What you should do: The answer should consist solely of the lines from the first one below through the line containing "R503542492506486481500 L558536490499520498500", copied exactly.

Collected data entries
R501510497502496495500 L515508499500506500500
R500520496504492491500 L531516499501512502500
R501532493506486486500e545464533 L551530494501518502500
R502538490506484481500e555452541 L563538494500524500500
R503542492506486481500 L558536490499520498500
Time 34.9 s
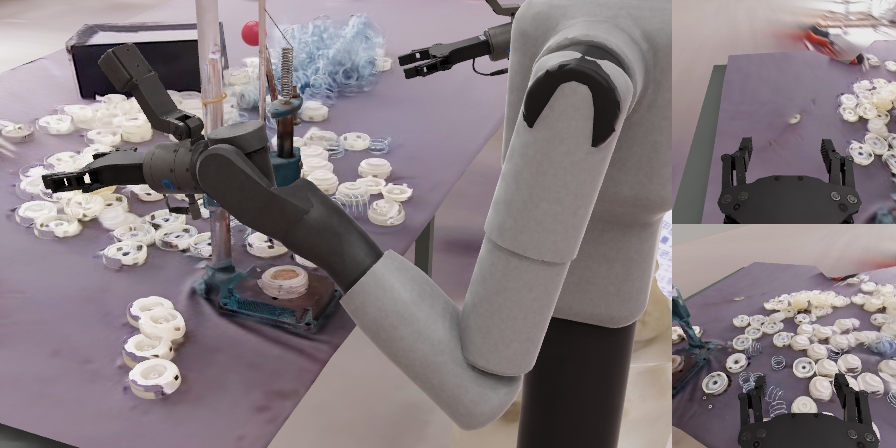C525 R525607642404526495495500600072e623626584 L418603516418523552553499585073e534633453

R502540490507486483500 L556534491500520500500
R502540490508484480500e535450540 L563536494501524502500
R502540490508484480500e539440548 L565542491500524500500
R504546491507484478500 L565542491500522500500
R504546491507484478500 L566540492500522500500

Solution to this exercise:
R501510497502496495500 L515508499500506500500
R500520496504492491500 L531516499501512502500
R501532493506486486500e545464533 L551530494501518502500
R502538490506484481500e555452541 L563538494500524500500
R503542492506486481500 L558536490499520498500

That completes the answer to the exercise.